The context here is openapi. If one location allows ingestion and transmission of binary using AnyType schema and another location allows ingestion of different data with that same schema definition it looks location or maybe media type key sensitive to me.

handrews commented 2 years ago

@spacether

If one location allows ingestion and transmission of binary using AnyType schema and another location allows ingestion of different data with that same schema definition it looks location or maybe media type key sensitive to me.

The AnyType schema literally allows everything. There is nothing strange about it being used in different locations that, through other aspects of OpenAPI, further constrain what is allowed. The schema behaves the same everywhere your example uses it.

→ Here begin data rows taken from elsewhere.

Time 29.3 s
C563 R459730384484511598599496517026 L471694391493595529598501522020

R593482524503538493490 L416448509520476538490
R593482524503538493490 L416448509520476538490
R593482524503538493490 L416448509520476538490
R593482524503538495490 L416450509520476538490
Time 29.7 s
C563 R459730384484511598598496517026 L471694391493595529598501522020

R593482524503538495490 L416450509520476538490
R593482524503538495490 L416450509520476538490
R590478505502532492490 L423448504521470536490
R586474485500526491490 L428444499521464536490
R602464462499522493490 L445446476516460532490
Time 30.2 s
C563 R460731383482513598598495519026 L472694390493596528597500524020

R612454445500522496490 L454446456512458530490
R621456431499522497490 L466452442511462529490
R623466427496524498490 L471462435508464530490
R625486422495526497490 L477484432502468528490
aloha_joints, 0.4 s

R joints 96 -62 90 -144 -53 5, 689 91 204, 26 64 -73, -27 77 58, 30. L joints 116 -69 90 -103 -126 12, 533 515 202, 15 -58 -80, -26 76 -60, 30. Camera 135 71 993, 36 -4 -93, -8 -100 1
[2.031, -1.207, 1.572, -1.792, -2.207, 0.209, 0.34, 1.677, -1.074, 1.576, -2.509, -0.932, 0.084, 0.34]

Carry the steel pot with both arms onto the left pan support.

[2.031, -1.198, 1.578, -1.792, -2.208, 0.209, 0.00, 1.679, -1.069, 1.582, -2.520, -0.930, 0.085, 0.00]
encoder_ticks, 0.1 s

spacether commented 2 years ago

Okay then per that logic then binary content can be stored in any empty schema definition. If one does that and and attempts to be send that data as application/json then serialization of that data would fail. Is that what you envision that implementors should do?

spacether commented 2 years ago

Filed https://github.com/OAI/OpenAPI-Specification/issues/3024 for discussion at the meeting tomorrow.

handrews commented 1 year ago

@pbryan I think we should indeed clarify that "format": "binary" only applies to places where actual binary data is valid (e.g. not within application/json). Tagging this for 3.0.4 – not relevant to 3.1.1 because the content* keywords don't have the same problem.

handrews commented 4 months ago

PRs merged for 3.0.4, with analogous PRs merged for 3.1.1 and 3.2.0 - closing!